Nutrition balance score

Good
Glycemic Index
24
Low
Glycemic Load
2
Low

Nutrition per serving

Calories132 kcal (7%)
Total Fat7.7 g (11%)
Carbs7.4 g (3%)
Sugars1.3 g (1%)
Protein9.5 g (19%)
Sodium638.2 mg (32%)
Fiber0.8 g (3%)
% Daily Values based on a 2,000 calorie diet

Instructions

Step 1
1. Turn a pan/wok on medium high and put the meat straight in there (My favorite is ground pork, but ground chicken/turkey are also fine, but the effect is a little different since they have less fat) If it’s pork, no oil, if it’s chicken/turkey, use a little oil.
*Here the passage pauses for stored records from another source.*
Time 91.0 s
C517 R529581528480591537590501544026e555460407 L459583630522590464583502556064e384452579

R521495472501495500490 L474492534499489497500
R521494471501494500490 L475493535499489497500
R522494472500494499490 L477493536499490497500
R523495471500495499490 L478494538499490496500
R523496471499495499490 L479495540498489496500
And literally just break it apart and cook the shit out of it for kinda a long time. You want all the juices to release and evaporate until the meat is essentially frying in its own fat
Step 2
2. While it’s cooking down, mince some garlic and chilis if you have them.
Step 3
3. Then, at a certain point, the meat should be browned and have bits that are like crispy and charred, at that point, scoot the meat over so it’s out of the oil/fat and fry the garlic and peppers in the fat for a bit until the garlic begins to take color
Step 4
4. Mix together
Step 5
4.2 (Optional) If you’re looking for a more veggie loaded dish, you can also put the meat to the side and steam/sautee some veg/mushrooms, etc until wilted and then add the meat back into the pan
Step 6
5. Add like idk a drizzle of fish sauce and a drizzle of light soy sauce and mix. Taste for salt/flavor. Add more sauces as necessary
Step 7
6. Put some leaves of Thai basil in at this point and just stir fry until fragrant and combined. If you have other aromatics like green onions or yellow chives, those can go in at this time as well.
Step 8
7. Serve over rice. Feel free to top with cilatro, or other asian style herbs!